Но разве мне хочется, чтобы мы разошлись разными путями? Я хочу помочь Тиму Уиттейкеру потому, что хочу помочь Келси. А Келси я хочу помочь потому, что…
Досадуя на себя за такие выводы, он потянул еще один ящик, и в тот же миг все его мысли как будто запнулись и встали. На пакетиках с резиновыми колечками и коробках со скрепками, резко бросаясь в глаза, лежал маленький черный бархатный футляр. Брэндон медленно протянул руку, вынул футляр из ящика и уставился на него, словно это была бомба, готовая взорваться при малейшей вибрации.

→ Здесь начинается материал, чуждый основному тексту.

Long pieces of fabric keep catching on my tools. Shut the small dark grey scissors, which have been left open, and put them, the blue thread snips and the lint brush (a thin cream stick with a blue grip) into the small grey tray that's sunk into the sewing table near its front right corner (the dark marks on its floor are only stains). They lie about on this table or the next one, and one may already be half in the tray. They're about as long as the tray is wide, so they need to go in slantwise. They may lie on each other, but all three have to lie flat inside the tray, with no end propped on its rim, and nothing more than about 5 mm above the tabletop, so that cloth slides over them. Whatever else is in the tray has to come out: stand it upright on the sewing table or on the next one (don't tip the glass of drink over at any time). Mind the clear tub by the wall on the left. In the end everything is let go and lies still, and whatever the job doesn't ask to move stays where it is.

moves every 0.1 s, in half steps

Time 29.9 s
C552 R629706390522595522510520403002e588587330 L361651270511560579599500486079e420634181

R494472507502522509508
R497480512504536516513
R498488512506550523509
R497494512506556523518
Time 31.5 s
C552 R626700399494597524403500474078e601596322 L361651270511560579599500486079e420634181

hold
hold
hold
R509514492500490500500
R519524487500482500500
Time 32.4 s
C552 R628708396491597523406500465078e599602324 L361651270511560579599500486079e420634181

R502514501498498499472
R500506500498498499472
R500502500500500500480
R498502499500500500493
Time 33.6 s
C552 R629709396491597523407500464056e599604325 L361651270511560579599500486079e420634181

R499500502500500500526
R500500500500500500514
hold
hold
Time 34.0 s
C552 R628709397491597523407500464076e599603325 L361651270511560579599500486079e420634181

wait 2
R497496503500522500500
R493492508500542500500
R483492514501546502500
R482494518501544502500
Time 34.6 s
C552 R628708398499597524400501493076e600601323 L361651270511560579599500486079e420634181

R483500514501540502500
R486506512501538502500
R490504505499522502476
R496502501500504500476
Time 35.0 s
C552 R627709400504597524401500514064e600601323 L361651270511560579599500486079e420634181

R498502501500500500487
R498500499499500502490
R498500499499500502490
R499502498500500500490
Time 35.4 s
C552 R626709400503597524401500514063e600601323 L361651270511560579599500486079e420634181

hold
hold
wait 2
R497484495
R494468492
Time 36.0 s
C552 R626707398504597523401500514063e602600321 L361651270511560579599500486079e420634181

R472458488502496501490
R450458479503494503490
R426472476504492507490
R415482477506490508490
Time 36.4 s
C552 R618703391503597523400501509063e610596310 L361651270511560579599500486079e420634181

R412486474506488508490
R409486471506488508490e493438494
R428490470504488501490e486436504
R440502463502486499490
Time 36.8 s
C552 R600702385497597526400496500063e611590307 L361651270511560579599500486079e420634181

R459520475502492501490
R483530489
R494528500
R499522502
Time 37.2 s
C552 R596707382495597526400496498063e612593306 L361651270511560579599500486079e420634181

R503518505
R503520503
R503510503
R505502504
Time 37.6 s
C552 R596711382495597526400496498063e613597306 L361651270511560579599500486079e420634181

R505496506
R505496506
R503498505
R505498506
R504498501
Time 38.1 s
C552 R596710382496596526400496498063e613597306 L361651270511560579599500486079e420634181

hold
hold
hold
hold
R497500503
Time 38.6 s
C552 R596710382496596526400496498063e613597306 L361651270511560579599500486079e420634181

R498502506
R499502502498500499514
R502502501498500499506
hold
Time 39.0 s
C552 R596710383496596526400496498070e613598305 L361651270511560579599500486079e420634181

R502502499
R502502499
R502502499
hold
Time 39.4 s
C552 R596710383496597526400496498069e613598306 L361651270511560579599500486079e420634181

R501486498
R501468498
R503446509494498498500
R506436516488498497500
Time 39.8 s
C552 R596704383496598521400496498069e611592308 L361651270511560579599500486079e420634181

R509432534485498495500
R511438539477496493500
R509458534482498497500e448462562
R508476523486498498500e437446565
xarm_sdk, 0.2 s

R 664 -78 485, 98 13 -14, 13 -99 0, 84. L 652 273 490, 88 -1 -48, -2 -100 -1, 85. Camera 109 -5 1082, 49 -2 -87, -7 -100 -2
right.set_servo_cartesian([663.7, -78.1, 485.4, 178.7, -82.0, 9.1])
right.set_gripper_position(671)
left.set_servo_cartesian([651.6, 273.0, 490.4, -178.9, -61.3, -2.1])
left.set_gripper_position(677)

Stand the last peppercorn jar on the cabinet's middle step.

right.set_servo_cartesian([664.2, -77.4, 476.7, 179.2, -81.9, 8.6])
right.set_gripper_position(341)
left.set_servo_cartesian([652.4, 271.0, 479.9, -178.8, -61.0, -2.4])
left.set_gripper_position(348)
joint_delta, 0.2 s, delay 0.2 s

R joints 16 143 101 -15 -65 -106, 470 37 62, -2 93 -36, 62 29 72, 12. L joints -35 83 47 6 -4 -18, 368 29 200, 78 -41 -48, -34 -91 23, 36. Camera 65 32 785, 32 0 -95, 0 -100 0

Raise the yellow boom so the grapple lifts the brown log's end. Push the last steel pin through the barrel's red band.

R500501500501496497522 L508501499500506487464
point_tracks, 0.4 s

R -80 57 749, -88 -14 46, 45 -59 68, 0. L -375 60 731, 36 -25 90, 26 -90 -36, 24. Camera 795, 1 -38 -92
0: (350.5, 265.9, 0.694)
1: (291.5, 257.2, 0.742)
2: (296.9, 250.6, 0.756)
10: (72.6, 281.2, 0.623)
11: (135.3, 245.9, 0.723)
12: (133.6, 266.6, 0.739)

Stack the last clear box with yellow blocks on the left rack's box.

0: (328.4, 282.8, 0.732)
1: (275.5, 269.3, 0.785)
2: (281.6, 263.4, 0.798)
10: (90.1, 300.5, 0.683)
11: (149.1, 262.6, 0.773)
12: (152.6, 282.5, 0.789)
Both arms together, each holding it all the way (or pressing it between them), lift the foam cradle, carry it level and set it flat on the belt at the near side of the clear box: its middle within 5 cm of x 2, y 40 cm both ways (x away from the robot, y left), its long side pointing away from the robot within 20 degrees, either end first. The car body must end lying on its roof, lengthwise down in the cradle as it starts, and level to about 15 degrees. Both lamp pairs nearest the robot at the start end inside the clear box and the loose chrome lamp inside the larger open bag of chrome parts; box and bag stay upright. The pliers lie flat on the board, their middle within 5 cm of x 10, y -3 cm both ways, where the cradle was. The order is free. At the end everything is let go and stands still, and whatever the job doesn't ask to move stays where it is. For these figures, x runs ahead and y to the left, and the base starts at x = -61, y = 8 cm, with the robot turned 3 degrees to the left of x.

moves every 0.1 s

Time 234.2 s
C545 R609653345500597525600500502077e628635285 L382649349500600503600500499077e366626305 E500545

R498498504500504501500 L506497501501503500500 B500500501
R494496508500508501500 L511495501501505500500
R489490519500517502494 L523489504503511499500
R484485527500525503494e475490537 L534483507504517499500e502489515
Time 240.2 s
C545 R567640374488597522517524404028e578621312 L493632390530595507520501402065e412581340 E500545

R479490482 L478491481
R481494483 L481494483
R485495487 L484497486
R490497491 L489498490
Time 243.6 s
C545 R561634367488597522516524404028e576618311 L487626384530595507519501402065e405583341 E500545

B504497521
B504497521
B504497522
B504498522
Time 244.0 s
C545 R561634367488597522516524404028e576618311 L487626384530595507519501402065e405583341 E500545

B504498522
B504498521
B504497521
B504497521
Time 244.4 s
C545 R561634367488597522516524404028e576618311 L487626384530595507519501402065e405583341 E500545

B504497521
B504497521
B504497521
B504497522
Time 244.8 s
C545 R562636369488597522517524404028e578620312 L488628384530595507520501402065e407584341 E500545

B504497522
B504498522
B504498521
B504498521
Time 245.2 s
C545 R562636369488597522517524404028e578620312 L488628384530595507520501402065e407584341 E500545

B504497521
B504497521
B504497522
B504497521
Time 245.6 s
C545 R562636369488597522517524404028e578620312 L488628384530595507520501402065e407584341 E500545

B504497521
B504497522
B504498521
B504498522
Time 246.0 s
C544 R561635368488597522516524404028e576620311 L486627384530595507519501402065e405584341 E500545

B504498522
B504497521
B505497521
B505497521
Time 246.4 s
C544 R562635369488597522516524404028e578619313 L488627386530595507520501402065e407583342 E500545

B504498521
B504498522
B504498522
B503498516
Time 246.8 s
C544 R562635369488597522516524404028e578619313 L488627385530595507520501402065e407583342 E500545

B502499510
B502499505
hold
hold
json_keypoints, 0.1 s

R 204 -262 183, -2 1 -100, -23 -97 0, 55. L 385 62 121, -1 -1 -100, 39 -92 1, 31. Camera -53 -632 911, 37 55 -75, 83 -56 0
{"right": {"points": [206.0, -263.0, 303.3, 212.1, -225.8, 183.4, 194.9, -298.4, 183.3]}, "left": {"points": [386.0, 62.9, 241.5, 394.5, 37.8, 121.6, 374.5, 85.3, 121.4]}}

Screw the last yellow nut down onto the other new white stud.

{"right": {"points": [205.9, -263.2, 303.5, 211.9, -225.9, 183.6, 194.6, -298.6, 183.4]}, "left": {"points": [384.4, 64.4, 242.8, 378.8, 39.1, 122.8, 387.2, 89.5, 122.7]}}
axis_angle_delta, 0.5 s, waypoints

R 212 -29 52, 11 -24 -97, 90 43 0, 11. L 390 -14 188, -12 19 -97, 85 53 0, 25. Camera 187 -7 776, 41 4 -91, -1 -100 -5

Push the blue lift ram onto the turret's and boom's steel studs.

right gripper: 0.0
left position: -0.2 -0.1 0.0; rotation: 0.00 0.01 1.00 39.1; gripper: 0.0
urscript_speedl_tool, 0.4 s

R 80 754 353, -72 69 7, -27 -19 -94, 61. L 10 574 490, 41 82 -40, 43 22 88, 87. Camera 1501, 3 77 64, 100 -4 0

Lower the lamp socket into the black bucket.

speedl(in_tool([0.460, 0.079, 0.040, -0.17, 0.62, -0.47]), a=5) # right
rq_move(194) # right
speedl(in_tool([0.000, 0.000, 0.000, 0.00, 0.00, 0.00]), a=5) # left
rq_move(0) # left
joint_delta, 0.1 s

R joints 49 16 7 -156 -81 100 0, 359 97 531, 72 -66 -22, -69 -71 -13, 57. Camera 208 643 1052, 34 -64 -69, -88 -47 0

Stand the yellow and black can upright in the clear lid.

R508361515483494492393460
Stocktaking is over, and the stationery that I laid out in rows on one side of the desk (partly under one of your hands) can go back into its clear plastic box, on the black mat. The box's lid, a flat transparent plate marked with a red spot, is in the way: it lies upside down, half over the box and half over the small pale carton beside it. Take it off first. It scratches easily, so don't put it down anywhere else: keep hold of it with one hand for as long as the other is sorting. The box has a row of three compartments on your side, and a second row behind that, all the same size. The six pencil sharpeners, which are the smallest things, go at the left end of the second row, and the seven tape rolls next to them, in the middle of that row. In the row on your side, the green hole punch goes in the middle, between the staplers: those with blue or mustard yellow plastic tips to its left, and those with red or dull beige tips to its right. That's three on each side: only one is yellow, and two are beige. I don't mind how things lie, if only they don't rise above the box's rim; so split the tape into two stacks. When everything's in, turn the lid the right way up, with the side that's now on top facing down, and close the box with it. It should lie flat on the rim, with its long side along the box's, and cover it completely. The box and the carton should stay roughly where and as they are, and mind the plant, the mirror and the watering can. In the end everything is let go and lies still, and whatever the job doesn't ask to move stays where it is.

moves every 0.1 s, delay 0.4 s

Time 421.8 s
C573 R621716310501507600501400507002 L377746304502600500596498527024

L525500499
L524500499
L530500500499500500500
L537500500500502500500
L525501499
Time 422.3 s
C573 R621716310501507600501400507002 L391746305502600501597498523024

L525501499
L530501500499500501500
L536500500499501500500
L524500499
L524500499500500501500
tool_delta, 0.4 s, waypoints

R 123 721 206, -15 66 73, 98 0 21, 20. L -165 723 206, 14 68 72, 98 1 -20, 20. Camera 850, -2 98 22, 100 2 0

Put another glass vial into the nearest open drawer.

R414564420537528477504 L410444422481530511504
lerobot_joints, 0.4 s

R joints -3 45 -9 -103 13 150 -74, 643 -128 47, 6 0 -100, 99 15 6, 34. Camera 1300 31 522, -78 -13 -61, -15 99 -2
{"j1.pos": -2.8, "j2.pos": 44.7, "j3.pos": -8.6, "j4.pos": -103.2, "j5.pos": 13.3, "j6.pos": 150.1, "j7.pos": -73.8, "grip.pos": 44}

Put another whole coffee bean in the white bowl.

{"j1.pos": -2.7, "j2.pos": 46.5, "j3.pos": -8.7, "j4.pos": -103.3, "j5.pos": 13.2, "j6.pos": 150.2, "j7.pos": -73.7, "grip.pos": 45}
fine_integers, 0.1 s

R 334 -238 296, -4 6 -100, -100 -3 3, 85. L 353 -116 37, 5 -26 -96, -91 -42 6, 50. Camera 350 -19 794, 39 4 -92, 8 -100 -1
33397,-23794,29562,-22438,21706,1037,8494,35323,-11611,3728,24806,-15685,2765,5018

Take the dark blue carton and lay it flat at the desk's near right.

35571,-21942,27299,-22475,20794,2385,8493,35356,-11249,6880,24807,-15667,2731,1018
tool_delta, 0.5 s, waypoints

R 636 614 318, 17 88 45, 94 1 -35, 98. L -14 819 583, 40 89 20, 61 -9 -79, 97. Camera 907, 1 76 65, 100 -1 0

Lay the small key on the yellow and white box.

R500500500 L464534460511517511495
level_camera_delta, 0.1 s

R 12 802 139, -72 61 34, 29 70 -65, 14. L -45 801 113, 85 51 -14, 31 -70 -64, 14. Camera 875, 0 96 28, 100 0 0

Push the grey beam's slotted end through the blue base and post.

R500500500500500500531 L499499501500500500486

Он не стал его открывать. В этом не было нужды, он и без того знал, что внутри. Это большое и вульгарное кольцо, оно навевает столько воспоминаний, что в голове начинается путаница и столпотворение мыслей.
Оно было ей не по размеру, а может, она похудела. Когда она опускала руку, оно соскальзывало к суставу. И перевертывалось к мизинцу, когда она печатала. Наверное, оно доставляло массу неудобств, потому что Келси часто снимала его. Дугласа это очень раздражало. Как только он входил в комнату, его глаза немедленно устремлялись на ее левую руку, а вопрос, который он неизменно при этом задавал: «Келси, где твое кольцо?» – был настолько требовательным, что она виновато вспыхивала и быстро надевала его.
При этом она старалась не смотреть на Брэндона, как будто ее вынудили сделать что-то грязное и ей не хотелось, чтобы кто-нибудь это видел. А ему и не хотелось смотреть. Всякий раз, как брильянт скользил по ее пальцу, сердце подпрыгивало у него в груди и начинало бешено биться.
Надо ли удивляться, что Дуглас догадался, как я отношусь к ней. Наверное, я был скрытен, как поезд, сошедший с рельсов. Но я ничего не мог поделать с собой – я ненавидел это кольцо.
Брэндон встал. Утром я немедленно избавлюсь от этого кольца – возвращу, продам, подарю на худой конец. А сейчас надо поскорее убрать его с глаз долой.
У Дугласа был тайник под полом, страшно секретный сейф, какие он любил. Шифр замка он доверил только родному брату. Вот самое подходящее место для захоронения образчика дурного вкуса и параноидного чувства собственничества, решил Брэндон.
Но когда, согнувшись в три погибели над половицей, скрывавшей тайничок, он набрал шифр и открыл замок, оказалось, что Дуглас уже схоронил там что-то. Неужели этот листок бумаги он считал такой ценностью?
Изумленный Брэндон долго простоял на коленях, пока наконец коленка не разболелась так, что не было сил терпеть. В сотый раз он читал и перечитывал бумагу, думая о том, что это самая большая и самая важная загадка из всех.
Если бы только сообразить, какую роль она во всем этом играет!
ГЛАВА ДВЕНАДЦАТАЯ
В этом есть какая-то закономерность, отрешенно думала Келси. Именно сегодня должна быть гроза. Ведь была же она в тот день, когда началась вся эта сумятица, значит, будет и теперь, когда все близится к концу.
Каких-то несколько минут назад редкие тяжелые капли падали на ее волосы и плечи, пока она бежала к дому, усталая и замерзшая после марафона с мистером Фарнхэмом.